GICC: A High-Performance Runtime for GPU-Initiated Communication and Coordination in Modern HPC Systems
New runtime cuts GPU coordination latency by up to 229x on HPE Slingshot networks...
Researchers Baodi Shan, Mauricio Araya-Polo, and Barbara Chapman have introduced GICC (GPU-Initiated Communication and Coordination), a high-performance runtime that allows GPU kernels to directly control NIC-level operations without host CPU intervention. This addresses a critical bottleneck in distributed GPU applications, where existing runtimes rely on host-driven progress and lack mechanisms for recycling pre-staged NIC work across repeated GPU-triggered operations.
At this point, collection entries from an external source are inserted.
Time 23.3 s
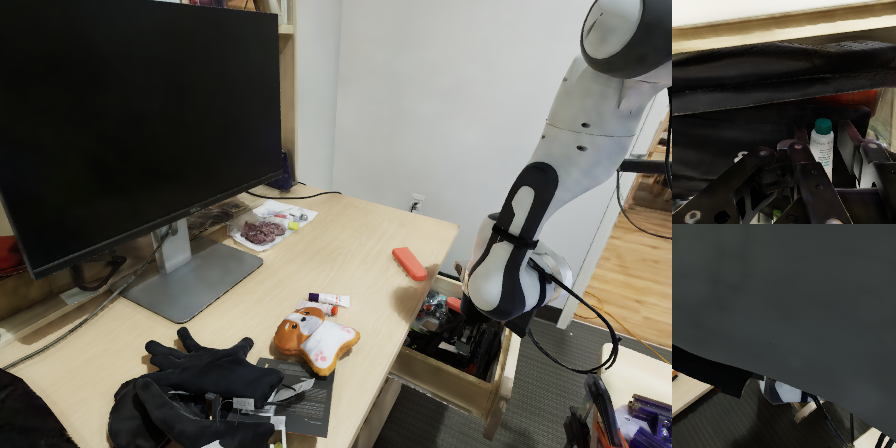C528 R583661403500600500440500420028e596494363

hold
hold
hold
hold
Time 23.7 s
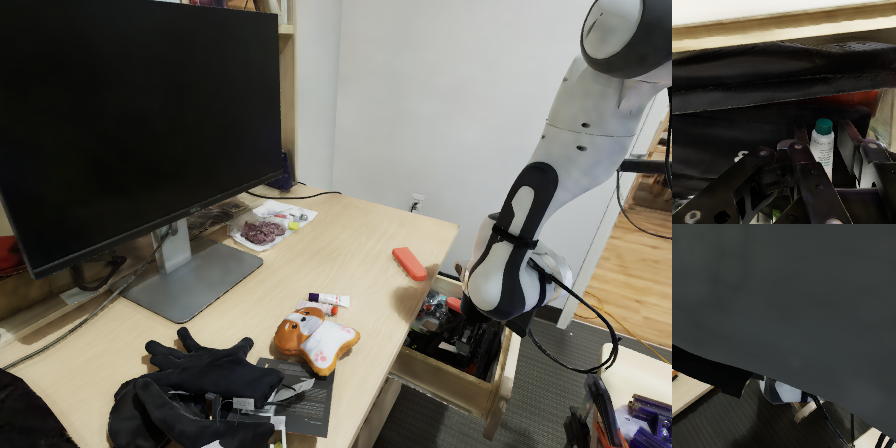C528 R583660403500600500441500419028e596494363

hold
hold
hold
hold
GICC decouples coordination semantics from data movement and introduces asynchronous resource reclamation, where the NIC signals completion to both GPU and host memory simultaneously, enabling a lightweight host thread to recycle NIC resources without injecting latency.
On HPE Slingshot interconnects—which power 6 of the top 10 systems in the November 2025 Top500, including the top 3—GICC reduces per-coordination latency by up to 229x and improves weak scaling efficiency by up to 25%. On InfiniBand, it achieves up to 1.95x lower put latency than NVSHMEM by eliminating unnecessary locking and synchronization. In an industrial stencil proxy running on 64 AMD MI250X GCDs, GPU-aware MPI incurred over 52% higher communication time than GICC, which achieved 42% parallel efficiency versus MPI's 35.4%. The framework is implemented on both NVIDIA and AMD GPUs.
- GICC enables GPU kernels to directly trigger NIC operations without host CPU involvement on the fast path
- On HPE Slingshot, reduces per-coordination latency by up to 229x and improves weak scaling efficiency by 25%
- On InfiniBand, achieves 1.95x lower put latency than NVSHMEM by eliminating unnecessary locking and synchronization
Why It Matters
Unlocks massive performance gains for HPC workloads by eliminating CPU bottlenecks in GPU-to-GPU communication across top supercomputers.